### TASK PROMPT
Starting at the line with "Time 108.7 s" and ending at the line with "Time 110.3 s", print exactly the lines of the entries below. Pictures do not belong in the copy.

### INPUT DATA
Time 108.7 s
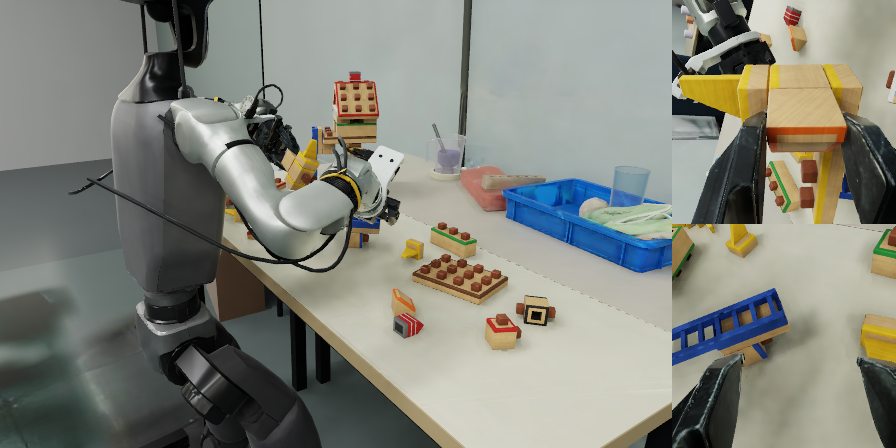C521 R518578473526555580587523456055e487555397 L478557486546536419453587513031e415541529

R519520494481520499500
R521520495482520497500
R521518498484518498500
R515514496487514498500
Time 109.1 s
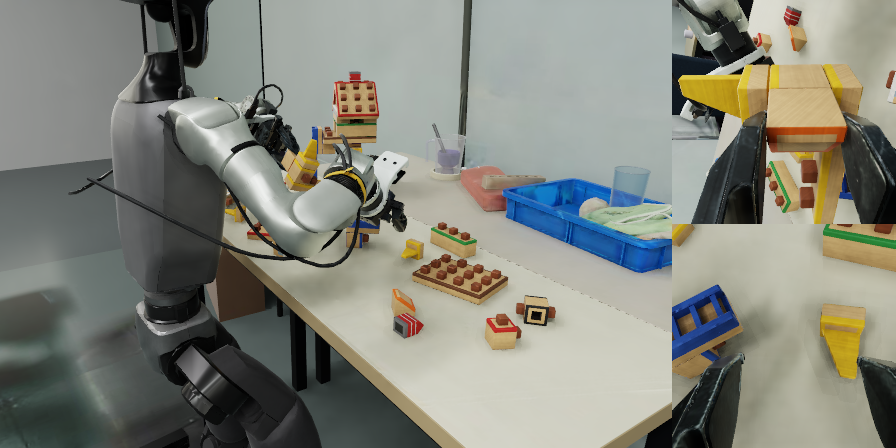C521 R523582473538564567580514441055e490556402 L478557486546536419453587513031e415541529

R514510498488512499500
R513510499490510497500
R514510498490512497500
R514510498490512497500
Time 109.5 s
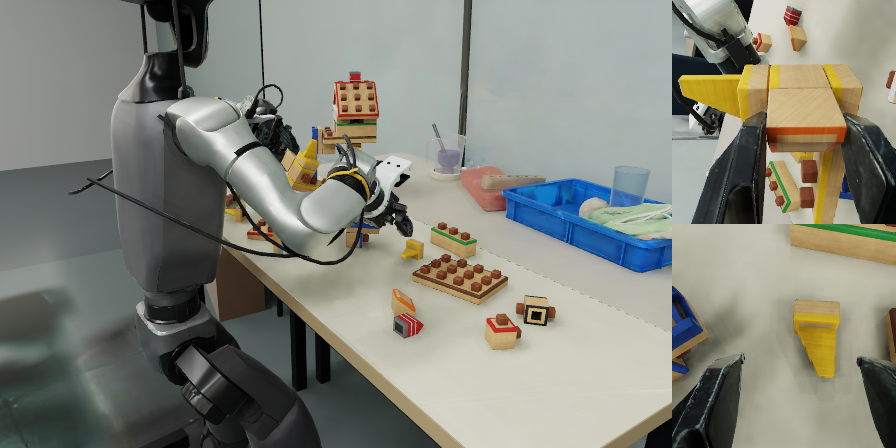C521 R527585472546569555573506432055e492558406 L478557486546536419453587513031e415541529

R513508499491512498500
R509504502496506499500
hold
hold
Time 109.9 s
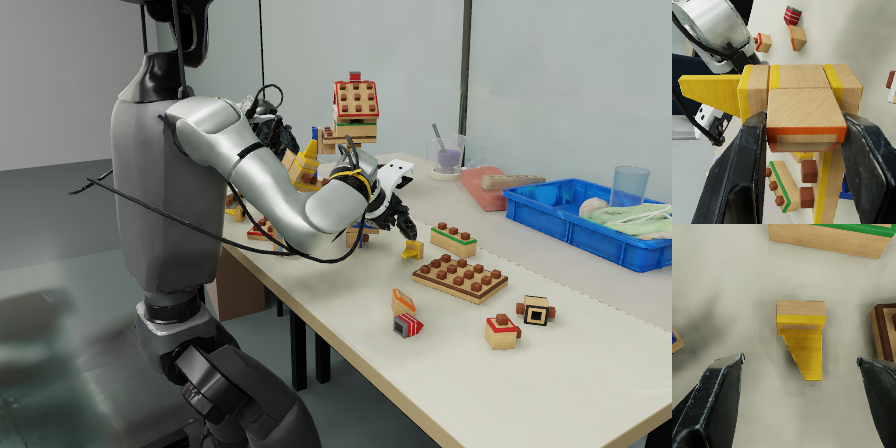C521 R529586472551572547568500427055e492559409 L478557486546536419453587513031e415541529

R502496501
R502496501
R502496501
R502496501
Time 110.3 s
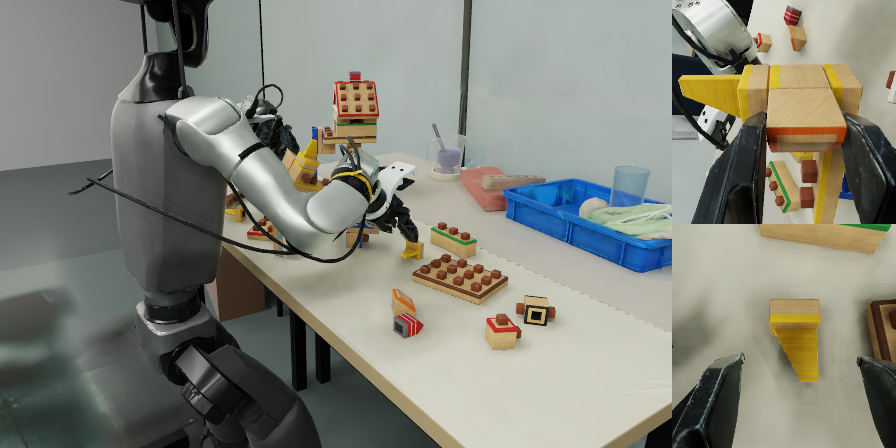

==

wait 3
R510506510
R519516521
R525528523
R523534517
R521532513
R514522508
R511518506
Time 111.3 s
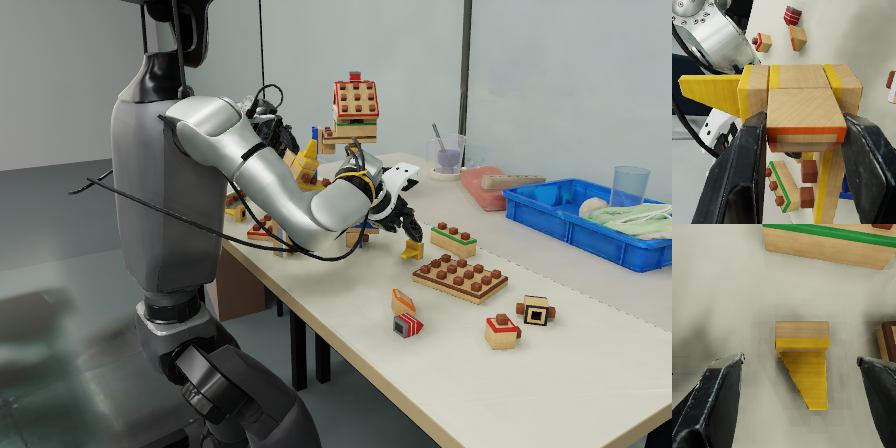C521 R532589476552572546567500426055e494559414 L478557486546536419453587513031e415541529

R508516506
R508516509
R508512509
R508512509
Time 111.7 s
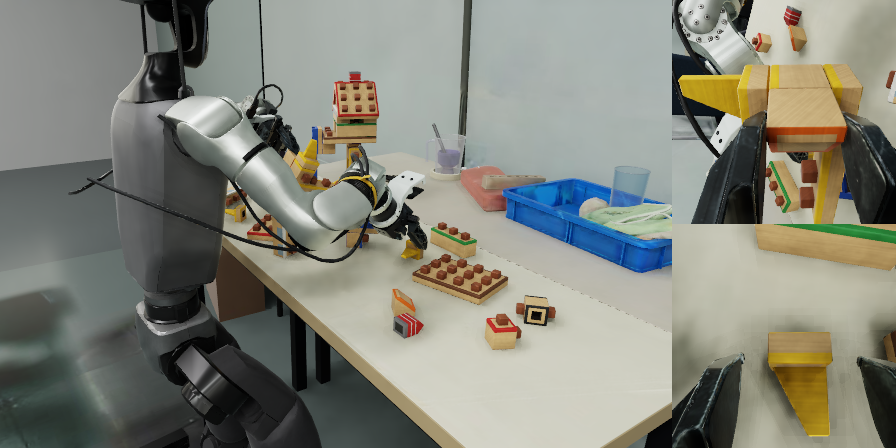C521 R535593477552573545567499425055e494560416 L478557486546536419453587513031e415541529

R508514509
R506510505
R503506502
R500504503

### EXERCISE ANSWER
Time 108.7 s
C521 R518578473526555580587523456055e487555397 L478557486546536419453587513031e415541529

R519520494481520499500
R521520495482520497500
R521518498484518498500
R515514496487514498500
Time 109.1 s
C521 R523582473538564567580514441055e490556402 L478557486546536419453587513031e415541529

R514510498488512499500
R513510499490510497500
R514510498490512497500
R514510498490512497500
Time 109.5 s
C521 R527585472546569555573506432055e492558406 L478557486546536419453587513031e415541529

R513508499491512498500
R509504502496506499500
hold
hold
Time 109.9 s
C521 R529586472551572547568500427055e492559409 L478557486546536419453587513031e415541529

R502496501
R502496501
R502496501
R502496501
Time 110.3 s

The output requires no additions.